Et voilà: We only need proctitle to see, that umc-server is killing umc-**web**-server. Those two processes are unrelated, as they have no immediate parent/child association. Investigating other usages of sys_kill by using the same technique showed umc-server to also kill many other processes like s4c, univention-portal and all other services using /usr/bin/python2.7.

gdb

Next we did a source code audit of umc-server, but found “nothing”: We only were able to construct an obscure case, were the new multi-process setup used os.kill(), but that mode was not enabled at both customers. At least we know where to look and next used gdb to finally nail the pin:

Using gdb -p $(pgrep -f univention-management-console-server) we attached to the running process. Next we told the debugger to break on the process using system call 62 (sys_kill) iself by doing a catch syscall 62. We also want to cache the process being killed by SIGTERM, so we also trap on that using catch signal 15. After resuming the program with continue we only had to wait some more to be interrupted again.
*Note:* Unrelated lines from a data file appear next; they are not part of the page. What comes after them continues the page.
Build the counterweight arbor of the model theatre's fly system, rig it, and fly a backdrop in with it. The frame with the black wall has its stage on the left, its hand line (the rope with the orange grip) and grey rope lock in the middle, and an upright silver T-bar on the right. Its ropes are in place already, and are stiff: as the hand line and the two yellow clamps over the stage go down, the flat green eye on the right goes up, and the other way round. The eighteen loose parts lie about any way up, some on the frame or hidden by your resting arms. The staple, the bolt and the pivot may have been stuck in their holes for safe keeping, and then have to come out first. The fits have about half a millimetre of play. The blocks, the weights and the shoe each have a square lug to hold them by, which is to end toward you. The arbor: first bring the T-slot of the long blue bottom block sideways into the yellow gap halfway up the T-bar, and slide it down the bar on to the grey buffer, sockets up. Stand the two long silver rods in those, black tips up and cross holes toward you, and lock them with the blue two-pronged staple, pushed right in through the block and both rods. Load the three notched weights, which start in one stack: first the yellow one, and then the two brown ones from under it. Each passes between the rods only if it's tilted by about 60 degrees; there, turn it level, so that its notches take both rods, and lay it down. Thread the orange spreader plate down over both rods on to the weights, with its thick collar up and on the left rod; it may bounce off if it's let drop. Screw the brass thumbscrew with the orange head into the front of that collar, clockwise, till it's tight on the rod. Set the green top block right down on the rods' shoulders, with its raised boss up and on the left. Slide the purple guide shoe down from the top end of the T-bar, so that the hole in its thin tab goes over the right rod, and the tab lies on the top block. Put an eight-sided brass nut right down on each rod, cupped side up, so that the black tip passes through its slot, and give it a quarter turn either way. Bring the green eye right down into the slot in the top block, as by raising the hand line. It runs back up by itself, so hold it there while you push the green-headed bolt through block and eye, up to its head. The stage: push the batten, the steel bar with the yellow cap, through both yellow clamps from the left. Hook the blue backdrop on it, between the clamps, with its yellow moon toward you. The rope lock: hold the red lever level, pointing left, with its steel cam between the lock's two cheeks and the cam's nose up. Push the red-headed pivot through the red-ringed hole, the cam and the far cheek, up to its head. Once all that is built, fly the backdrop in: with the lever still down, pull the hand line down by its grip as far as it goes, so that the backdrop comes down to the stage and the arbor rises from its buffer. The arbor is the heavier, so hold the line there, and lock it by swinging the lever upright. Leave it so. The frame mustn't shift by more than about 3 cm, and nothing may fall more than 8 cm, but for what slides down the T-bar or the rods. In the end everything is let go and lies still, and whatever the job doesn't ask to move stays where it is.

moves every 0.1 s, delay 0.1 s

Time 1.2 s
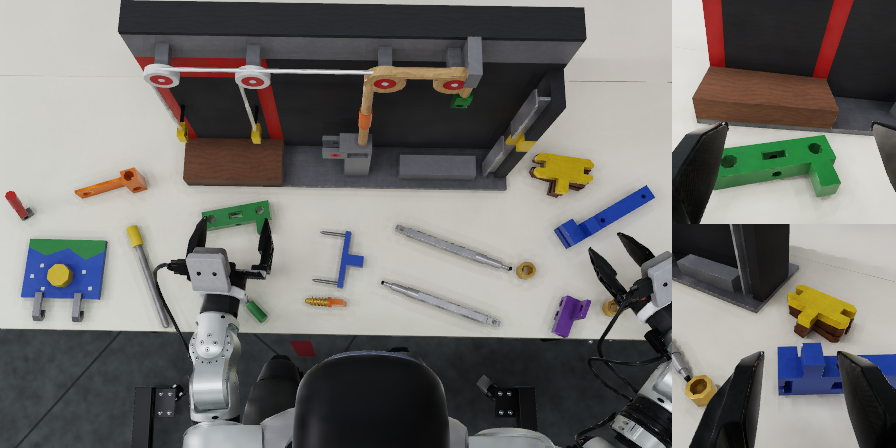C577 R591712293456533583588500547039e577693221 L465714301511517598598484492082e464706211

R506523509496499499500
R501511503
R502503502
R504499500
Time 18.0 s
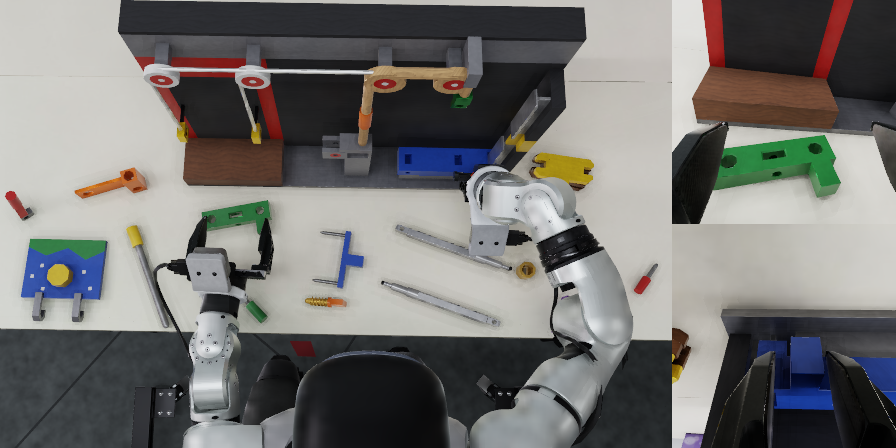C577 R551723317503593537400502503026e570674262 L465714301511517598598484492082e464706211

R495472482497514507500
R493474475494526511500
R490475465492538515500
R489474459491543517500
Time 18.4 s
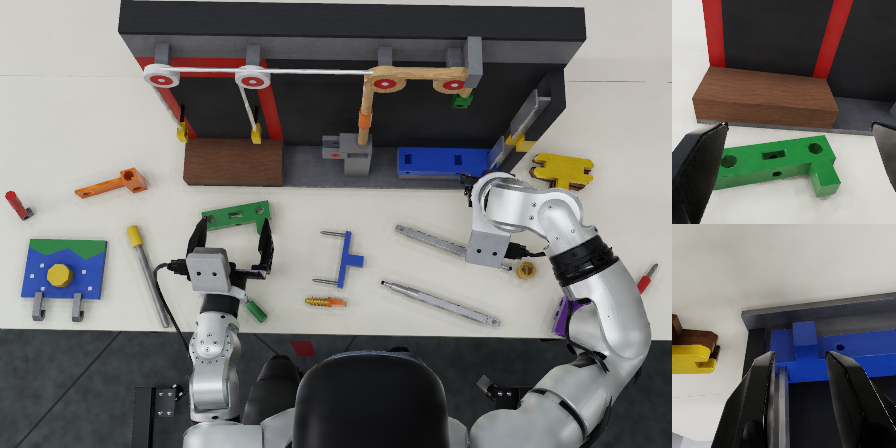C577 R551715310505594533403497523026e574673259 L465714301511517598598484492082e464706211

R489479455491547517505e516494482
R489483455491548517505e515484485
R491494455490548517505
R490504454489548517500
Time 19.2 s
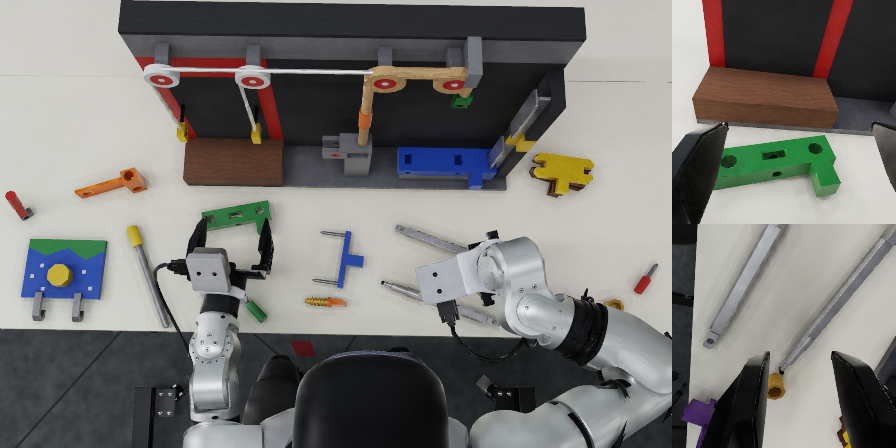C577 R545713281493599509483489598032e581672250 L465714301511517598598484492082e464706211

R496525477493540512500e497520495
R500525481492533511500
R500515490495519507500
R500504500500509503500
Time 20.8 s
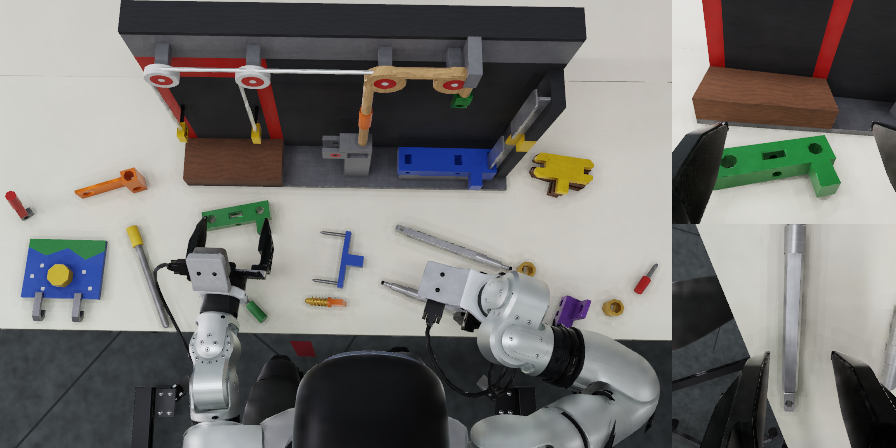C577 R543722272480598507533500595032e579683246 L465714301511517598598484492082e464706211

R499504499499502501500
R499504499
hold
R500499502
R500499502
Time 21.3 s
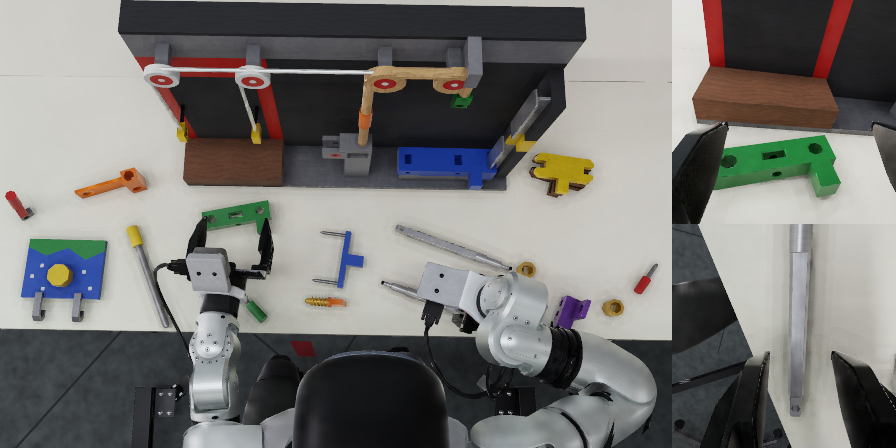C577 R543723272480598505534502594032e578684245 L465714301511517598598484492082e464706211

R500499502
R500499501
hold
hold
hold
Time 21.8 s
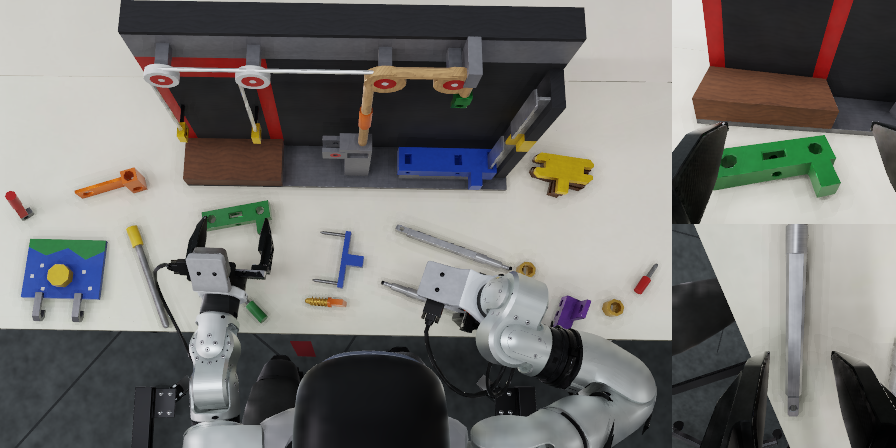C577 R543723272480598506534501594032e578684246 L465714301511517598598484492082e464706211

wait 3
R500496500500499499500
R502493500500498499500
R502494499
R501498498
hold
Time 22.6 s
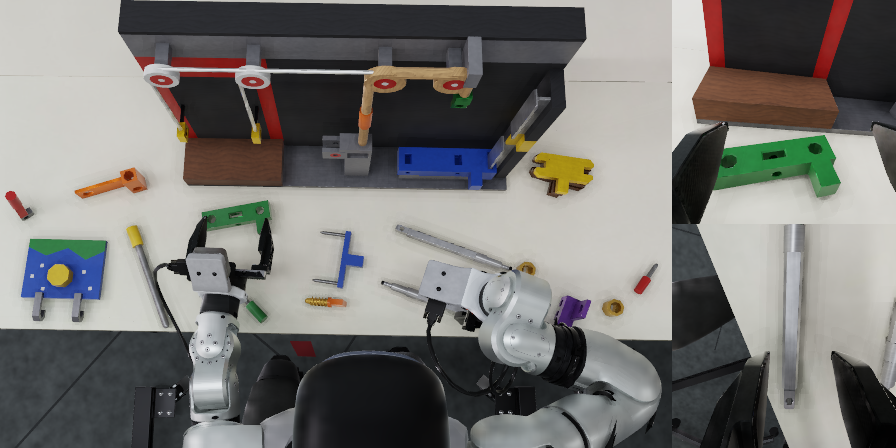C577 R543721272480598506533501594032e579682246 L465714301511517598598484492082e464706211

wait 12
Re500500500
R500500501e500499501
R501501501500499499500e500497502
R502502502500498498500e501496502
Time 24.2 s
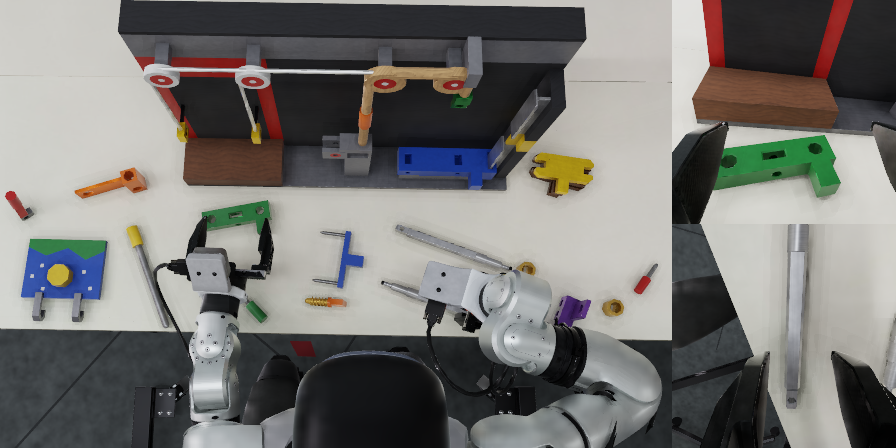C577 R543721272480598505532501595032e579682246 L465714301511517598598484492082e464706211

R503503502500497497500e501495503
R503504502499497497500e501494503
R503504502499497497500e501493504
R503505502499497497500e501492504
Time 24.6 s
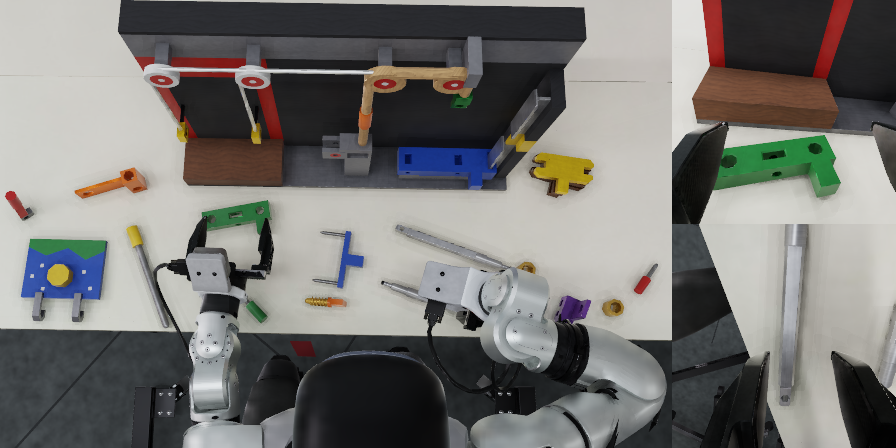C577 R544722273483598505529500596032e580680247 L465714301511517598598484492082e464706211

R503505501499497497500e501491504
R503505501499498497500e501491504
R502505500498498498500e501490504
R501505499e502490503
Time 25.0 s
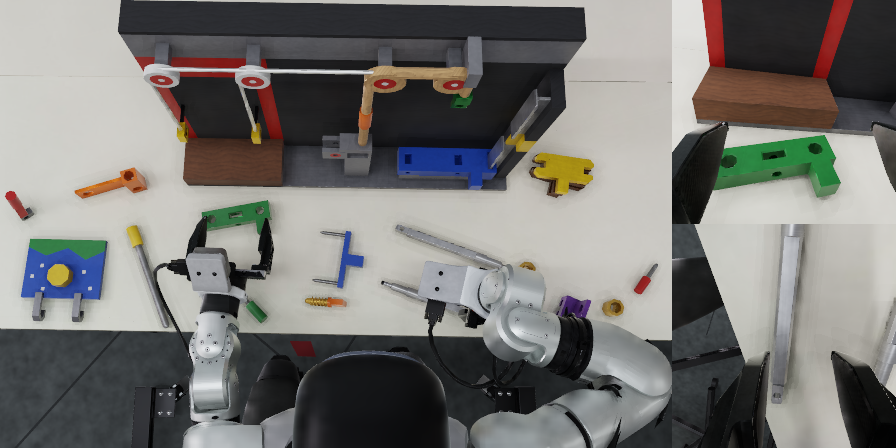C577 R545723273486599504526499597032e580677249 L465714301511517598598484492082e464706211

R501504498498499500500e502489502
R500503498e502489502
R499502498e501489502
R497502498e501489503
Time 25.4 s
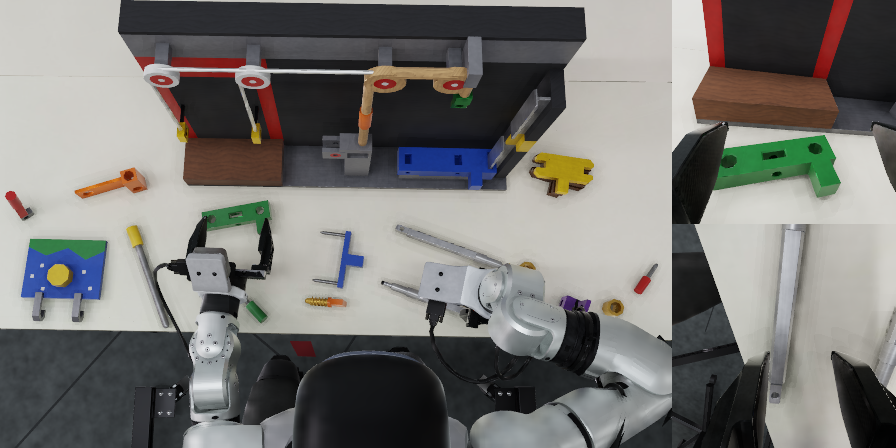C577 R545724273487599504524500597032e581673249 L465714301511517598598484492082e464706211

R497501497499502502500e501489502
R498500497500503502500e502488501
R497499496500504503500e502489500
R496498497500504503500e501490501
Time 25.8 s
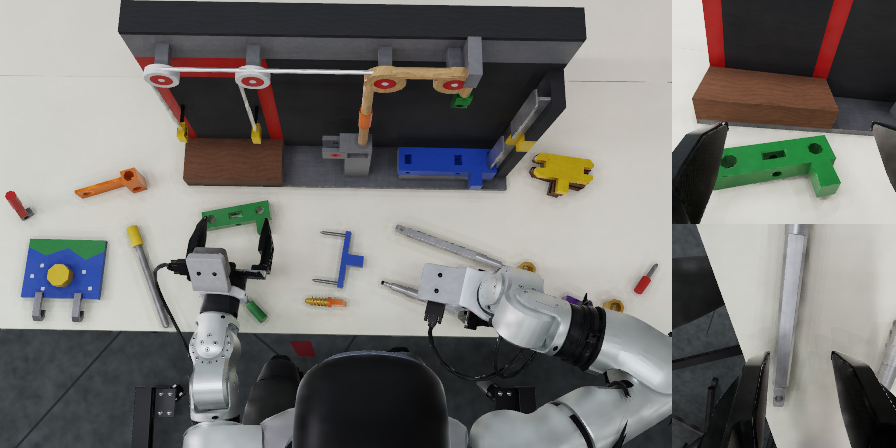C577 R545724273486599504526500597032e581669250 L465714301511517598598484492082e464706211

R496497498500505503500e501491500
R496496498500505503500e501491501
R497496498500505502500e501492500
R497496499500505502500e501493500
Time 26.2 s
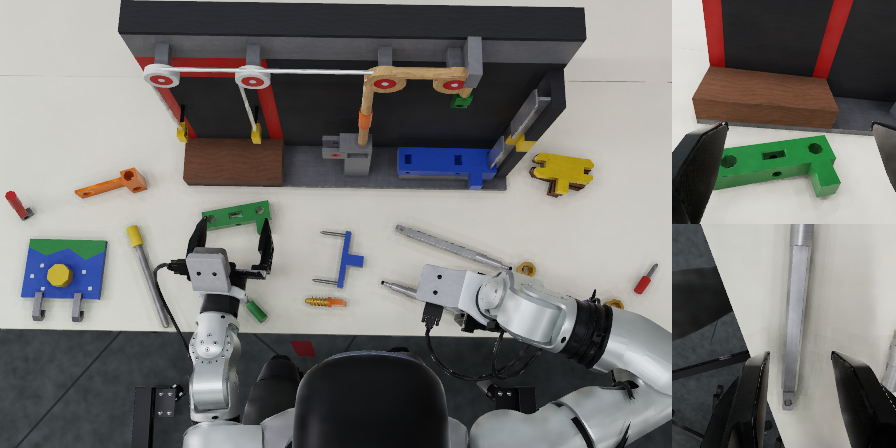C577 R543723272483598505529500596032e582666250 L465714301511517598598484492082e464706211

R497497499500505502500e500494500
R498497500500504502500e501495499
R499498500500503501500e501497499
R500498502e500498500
Thread 1 "univention-mana" hit Catchpoint 1 (signal SIGTERM), 0x00007fb21d8f5317 in kill () at ../sysdeps/unix/syscall-template.S:84
84	../sysdeps/unix/syscall-template.S: Datei oder Verzeichnis nicht gefunden.

Running backtrace immediately showed the C-level traceback, but you can even get more information when you install the Debian package python-dbg: It does not only provide the “debugging symbols” for the Python interpreter, which map the machine code back to source code lines, but also extend gdb with some useful commands to debug Python programs from within gdb itself. You can get a Python traceback by using py-bt:

(gdb) py-bt
Traceback (most recent call first):
  File "/usr/lib/python2.7/dist-packages/notifier/popen.py", line 270, in __killall
    os.kill(pid, signal)
  File "/usr/lib/python2.7/dist-packages/notifier/__init__.py", line 104, in __call__
    return self._function(*tmp, **self._kwargs)
  File "/usr/lib/python2.7/dist-packages/notifier/nf_generic.py", line 259, in step
    if not timer[CALLBACK]():
  File "/usr/lib/python2.7/dist-packages/notifier/nf_generic.py", line 304, in loop
    step()
  File "/usr/sbin/univention-management-console-server", line 232, in run
    notifier.loop()
  File "/usr/lib/python2.7/dist-packages/daemon/runner.py", line 186, in _start
    self.app.run()
  File "/usr/lib/python2.7/dist-packages/daemon/runner.py", line 267, in do_action
    func(self)
  File "/usr/sbin/univention-management-console-server", line 285, in 
    umc_daemon.do_action()

Nailed it: umc-server is using python-notifier, where its module for handling sub processes is killing the wrong “children”.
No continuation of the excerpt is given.